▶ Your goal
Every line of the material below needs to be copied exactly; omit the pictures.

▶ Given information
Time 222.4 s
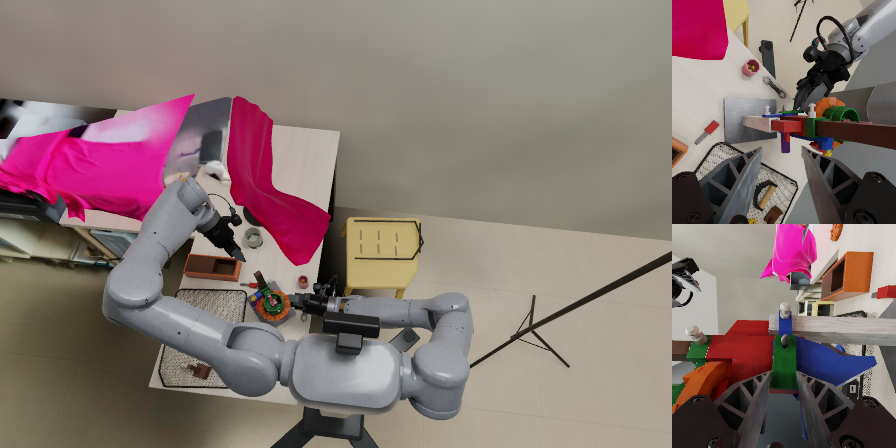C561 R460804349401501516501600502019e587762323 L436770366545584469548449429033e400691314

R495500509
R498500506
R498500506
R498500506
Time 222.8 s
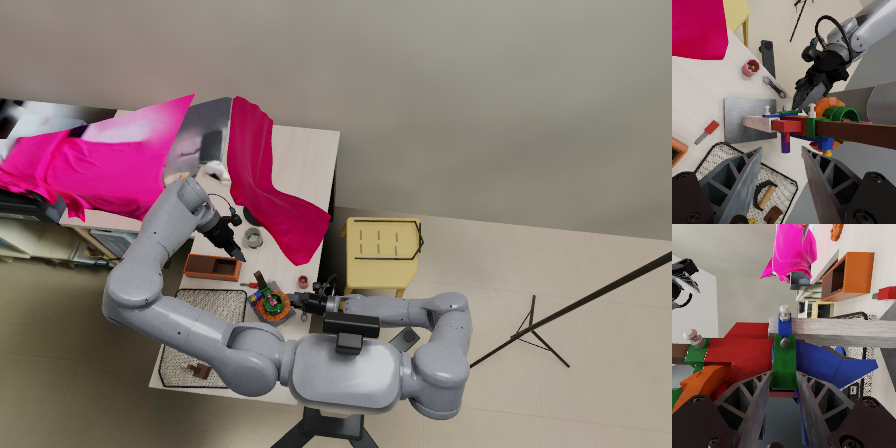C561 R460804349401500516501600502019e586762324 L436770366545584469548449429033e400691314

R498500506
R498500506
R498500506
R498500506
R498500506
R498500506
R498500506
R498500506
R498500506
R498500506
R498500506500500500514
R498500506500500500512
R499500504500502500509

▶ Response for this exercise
Time 222.4 s
C561 R460804349401501516501600502019e587762323 L436770366545584469548449429033e400691314

R495500509
R498500506
R498500506
R498500506
Time 222.8 s
C561 R460804349401500516501600502019e586762324 L436770366545584469548449429033e400691314

R498500506
R498500506
R498500506
R498500506
R498500506
R498500506
R498500506
R498500506
R498500506
R498500506
R498500506500500500514
R498500506500500500512
R499500504500502500509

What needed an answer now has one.